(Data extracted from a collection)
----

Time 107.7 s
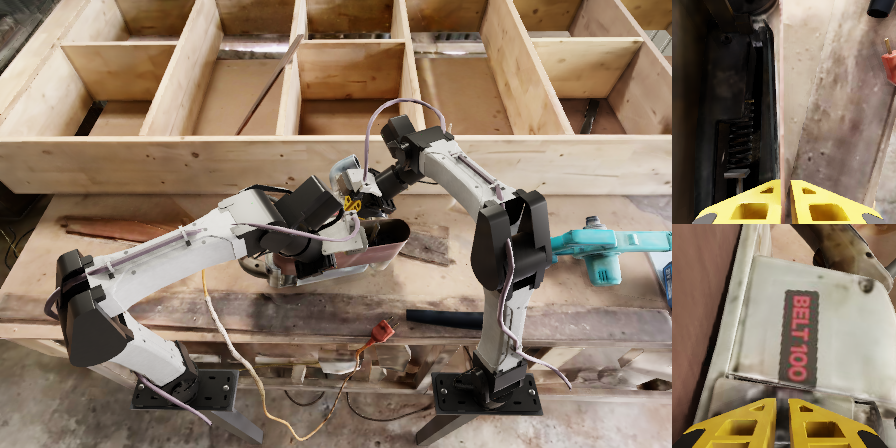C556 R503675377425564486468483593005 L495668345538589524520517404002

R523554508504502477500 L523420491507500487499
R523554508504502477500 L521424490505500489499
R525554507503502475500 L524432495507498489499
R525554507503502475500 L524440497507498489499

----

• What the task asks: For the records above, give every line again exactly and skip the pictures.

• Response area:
Time 107.7 s
C556 R503675377425564486468483593005 L495668345538589524520517404002

R523554508504502477500 L523420491507500487499
R523554508504502477500 L521424490505500489499
R525554507503502475500 L524432495507498489499
R525554507503502475500 L524440497507498489499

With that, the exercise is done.